问题
I have two arrays of ArrayList.
public class ProductDetails
{
public string id;
public string description;
public float rate;
}
ArrayList products1 = new ArrayList();
ArrayList products2 = new ArrayList();
ArrayList duplicateProducts = new ArrayList();
Now what I want is to get all the products (with all the fields of ProductDetails class) having duplicate description in both products1
and products2
.
I can run two for/while loops as traditional way, but that would be very slow specially if I will be having over 10k elements in both arrays.
So probably something can be done with LINQ.
回答1:
If you want to use linQ, you need write your own EqualityComparer where you override both methods Equals and GetHashCode()
public class ProductDetails
{
public string id {get; set;}
public string description {get; set;}
public float rate {get; set;}
}
public class ProductComparer : IEqualityComparer<ProductDetails>
{
public bool Equals(ProductDetails x, ProductDetails y)
{
//Check whether the objects are the same object.
if (Object.ReferenceEquals(x, y)) return true;
//Check whether the products' properties are equal.
return x != null && y != null && x.id.Equals(y.id) && x.description.Equals(y.description);
}
public int GetHashCode(ProductDetails obj)
{
//Get hash code for the description field if it is not null.
int hashProductDesc = obj.description == null ? 0 : obj.description.GetHashCode();
//Get hash code for the idfield.
int hashProductId = obj.id.GetHashCode();
//Calculate the hash code for the product.
return hashProductDesc ^ hashProductId ;
}
}
Now, supposing you have this objects:
ProductDetails [] items1= { new ProductDetails { description= "aa", id= 9, rating=2.0f },
new ProductDetails { description= "b", id= 4, rating=2.0f} };
ProductDetails [] items= { new ProductDetails { description= "aa", id= 9, rating=1.0f },
new ProductDetails { description= "c", id= 12, rating=2.0f } };
IEnumerable<ProductDetails> duplicates =
items1.Intersect(items2, new ProductComparer());
回答2:
Consider overriding the System.Object.Equals method.
public class ProductDetails
{
public string id;
public string description;
public float rate;
public override bool Equals(object obj)
{
if(obj is ProductDetails == null)
return false;
if(ReferenceEquals(obj,this))
return true;
ProductDetails p = (ProductDetails)obj;
return description == p.description;
}
}
Filtering would then be as simple as:
var result = products1.Where(product=>products2.Contains(product));
EDIT:
Do consider that this implementation is not optimal..
Moreover- it has been proposed in the comments to your question that you use a data base.
This way performance will be optimized - as per the database implementation
In any case- the overhead will not be yours.
However, you can optimize this code by using a Dictionary or a HashSet:
Overload the System.Object.GetHashCode method:
public override int GetHashCode()
{
return description.GetHashCode();
}
You can now do this:
var hashSet = new HashSet<ProductDetails>(products1);
var result = products2.Where(product=>hashSet.Contains(product));
Which will boost your performance to an extent since lookup will be less costly.
回答3:
10k elements is nothing, however make sure you use proper collection types.
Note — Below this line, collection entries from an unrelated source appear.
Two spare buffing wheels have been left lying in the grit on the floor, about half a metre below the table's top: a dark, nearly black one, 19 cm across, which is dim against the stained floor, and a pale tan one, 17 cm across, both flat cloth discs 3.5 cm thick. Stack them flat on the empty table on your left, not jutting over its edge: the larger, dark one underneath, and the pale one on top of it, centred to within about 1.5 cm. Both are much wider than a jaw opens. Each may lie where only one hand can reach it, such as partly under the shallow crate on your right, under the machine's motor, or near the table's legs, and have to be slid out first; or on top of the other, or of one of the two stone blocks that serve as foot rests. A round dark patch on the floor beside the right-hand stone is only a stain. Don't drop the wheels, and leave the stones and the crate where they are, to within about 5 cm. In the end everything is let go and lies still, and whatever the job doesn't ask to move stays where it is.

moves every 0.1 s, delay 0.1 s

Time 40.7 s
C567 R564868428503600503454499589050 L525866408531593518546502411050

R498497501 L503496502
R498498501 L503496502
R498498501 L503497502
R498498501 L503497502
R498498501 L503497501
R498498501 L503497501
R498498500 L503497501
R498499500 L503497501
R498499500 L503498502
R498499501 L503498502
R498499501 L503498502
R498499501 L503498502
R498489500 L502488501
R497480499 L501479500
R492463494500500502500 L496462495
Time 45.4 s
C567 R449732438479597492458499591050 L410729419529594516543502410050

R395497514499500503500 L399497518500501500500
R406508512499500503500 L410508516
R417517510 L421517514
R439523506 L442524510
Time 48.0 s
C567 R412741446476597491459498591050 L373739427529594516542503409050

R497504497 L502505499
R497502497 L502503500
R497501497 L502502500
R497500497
ArrayList
is long deprecated, use List<ProductDetails>
.
Next step is implementing proper Equals
and GetHashCode
overrides for your class. The assumption here is that description
is the key since that's what you care about from a duplication point of view:
public class ProductDetails
{
public string id;
public string description;
public float rate;
public override bool Equals(object obj)
{
var p = obj as ProductDetails;
return ReferenceEquals(p, null) ? false : description == obj.description;
}
public override int GetHashCode() => description.GetHashCode();
}
Now we have options. One easy and efficient way of doing this is using a hash set:
var set = new HashSet<ProductDetails>();
var products1 = new List<ProductDetails>(); // fill it
var products2 = new List<ProductDetails>(); // fill it
// shove everything in the first list in the set
foreach(var item in products1)
set.Add(item);
// and simply test the elements in the second set
foreach(var item in products2)
if(set.Contains(item))
{
// item.description was already used in products1, handle it here
}
This gives you linear (O(n)
) time-complexity, best you can get.